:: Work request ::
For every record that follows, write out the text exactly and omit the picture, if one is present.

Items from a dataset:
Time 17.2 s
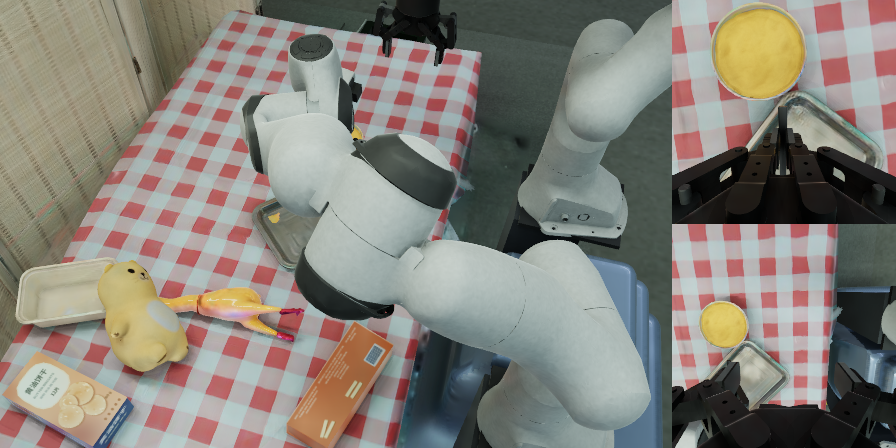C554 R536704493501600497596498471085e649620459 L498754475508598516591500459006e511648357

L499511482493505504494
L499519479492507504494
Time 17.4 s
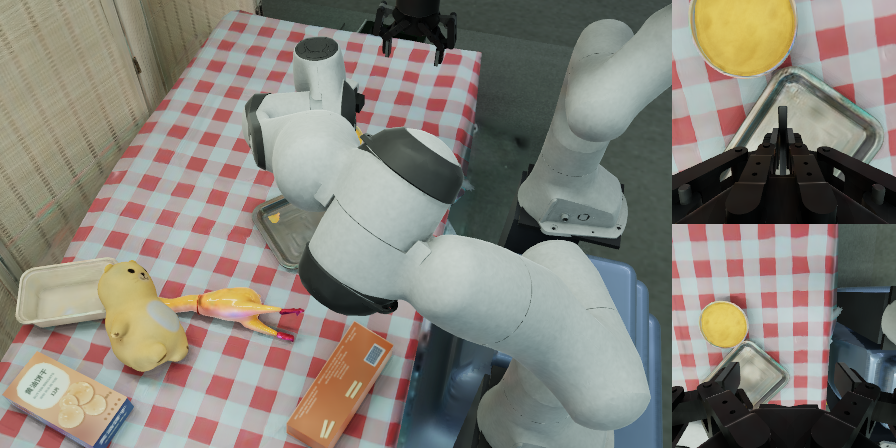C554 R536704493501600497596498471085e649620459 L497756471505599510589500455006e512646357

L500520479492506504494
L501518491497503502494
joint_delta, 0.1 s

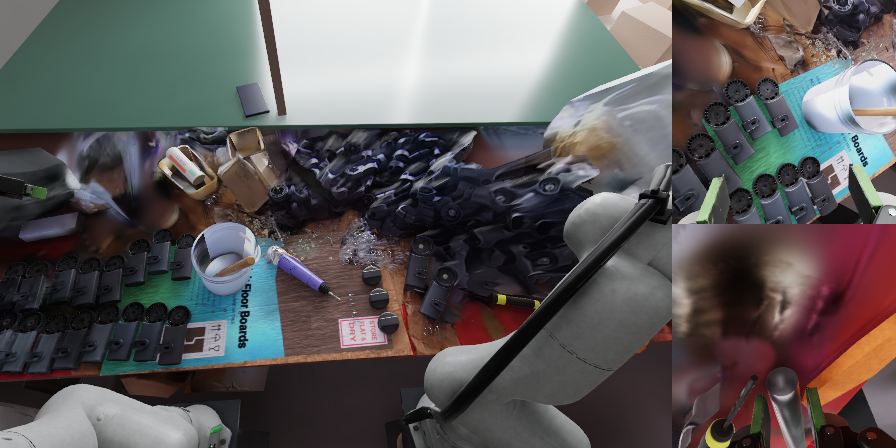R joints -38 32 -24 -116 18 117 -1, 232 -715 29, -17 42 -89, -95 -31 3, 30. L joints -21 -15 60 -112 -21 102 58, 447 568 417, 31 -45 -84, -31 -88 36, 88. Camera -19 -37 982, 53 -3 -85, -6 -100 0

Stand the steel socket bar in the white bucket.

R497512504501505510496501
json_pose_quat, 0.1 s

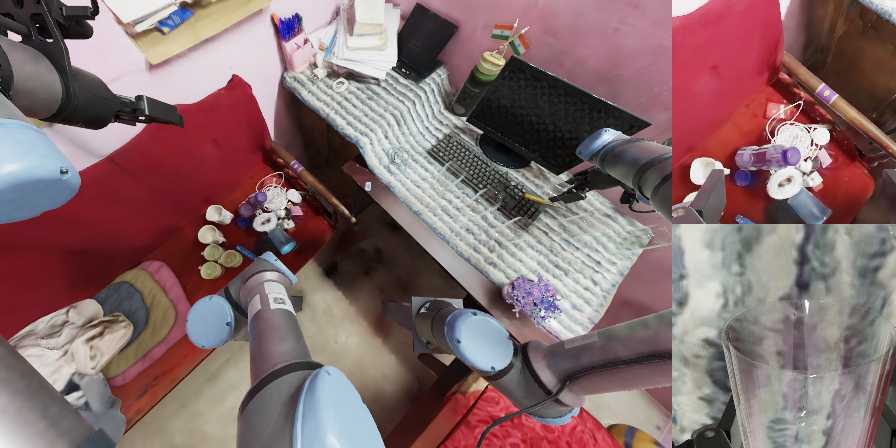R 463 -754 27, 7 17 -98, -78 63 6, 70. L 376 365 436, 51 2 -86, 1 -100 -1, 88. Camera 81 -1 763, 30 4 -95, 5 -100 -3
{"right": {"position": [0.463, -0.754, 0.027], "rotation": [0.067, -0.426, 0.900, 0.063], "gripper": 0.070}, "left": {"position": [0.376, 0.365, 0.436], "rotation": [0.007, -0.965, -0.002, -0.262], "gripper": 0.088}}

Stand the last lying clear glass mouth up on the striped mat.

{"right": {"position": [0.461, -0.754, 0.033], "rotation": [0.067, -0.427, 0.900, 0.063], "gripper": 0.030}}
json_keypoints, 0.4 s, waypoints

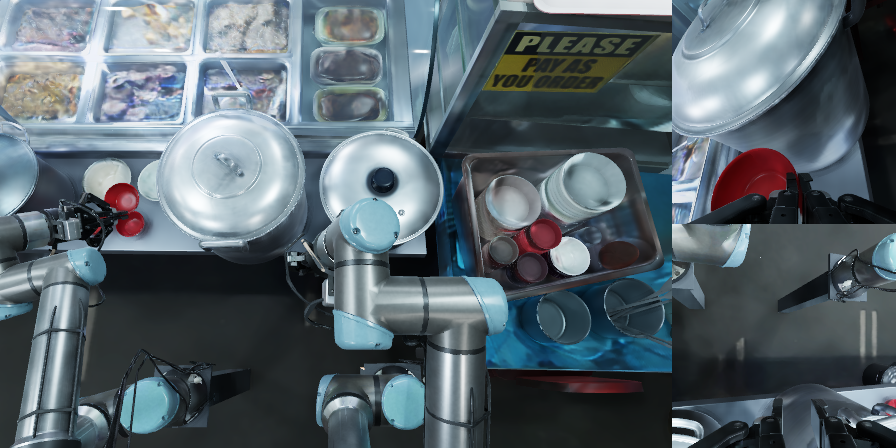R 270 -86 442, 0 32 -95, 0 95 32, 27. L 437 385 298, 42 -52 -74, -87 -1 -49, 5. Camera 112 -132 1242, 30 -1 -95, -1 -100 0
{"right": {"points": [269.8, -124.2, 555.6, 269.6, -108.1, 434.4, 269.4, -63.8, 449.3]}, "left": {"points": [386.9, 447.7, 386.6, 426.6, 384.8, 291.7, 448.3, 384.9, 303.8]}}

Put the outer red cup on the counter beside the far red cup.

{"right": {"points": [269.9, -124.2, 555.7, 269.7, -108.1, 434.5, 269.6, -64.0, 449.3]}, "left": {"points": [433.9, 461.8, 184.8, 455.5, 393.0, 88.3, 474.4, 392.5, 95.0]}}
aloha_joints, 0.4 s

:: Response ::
Time 17.2 s
C554 R536704493501600497596498471085e649620459 L498754475508598516591500459006e511648357

L499511482493505504494
L499519479492507504494
Time 17.4 s
C554 R536704493501600497596498471085e649620459 L497756471505599510589500455006e512646357

L500520479492506504494
L501518491497503502494
joint_delta, 0.1 s

R joints -38 32 -24 -116 18 117 -1, 232 -715 29, -17 42 -89, -95 -31 3, 30. L joints -21 -15 60 -112 -21 102 58, 447 568 417, 31 -45 -84, -31 -88 36, 88. Camera -19 -37 982, 53 -3 -85, -6 -100 0

Stand the steel socket bar in the white bucket.

R497512504501505510496501
json_pose_quat, 0.1 s

R 463 -754 27, 7 17 -98, -78 63 6, 70. L 376 365 436, 51 2 -86, 1 -100 -1, 88. Camera 81 -1 763, 30 4 -95, 5 -100 -3
{"right": {"position": [0.463, -0.754, 0.027], "rotation": [0.067, -0.426, 0.900, 0.063], "gripper": 0.070}, "left": {"position": [0.376, 0.365, 0.436], "rotation": [0.007, -0.965, -0.002, -0.262], "gripper": 0.088}}

Stand the last lying clear glass mouth up on the striped mat.

{"right": {"position": [0.461, -0.754, 0.033], "rotation": [0.067, -0.427, 0.900, 0.063], "gripper": 0.030}}
json_keypoints, 0.4 s, waypoints

R 270 -86 442, 0 32 -95, 0 95 32, 27. L 437 385 298, 42 -52 -74, -87 -1 -49, 5. Camera 112 -132 1242, 30 -1 -95, -1 -100 0
{"right": {"points": [269.8, -124.2, 555.6, 269.6, -108.1, 434.4, 269.4, -63.8, 449.3]}, "left": {"points": [386.9, 447.7, 386.6, 426.6, 384.8, 291.7, 448.3, 384.9, 303.8]}}

Put the outer red cup on the counter beside the far red cup.

{"right": {"points": [269.9, -124.2, 555.7, 269.7, -108.1, 434.5, 269.6, -64.0, 449.3]}, "left": {"points": [433.9, 461.8, 184.8, 455.5, 393.0, 88.3, 474.4, 392.5, 95.0]}}
aloha_joints, 0.4 s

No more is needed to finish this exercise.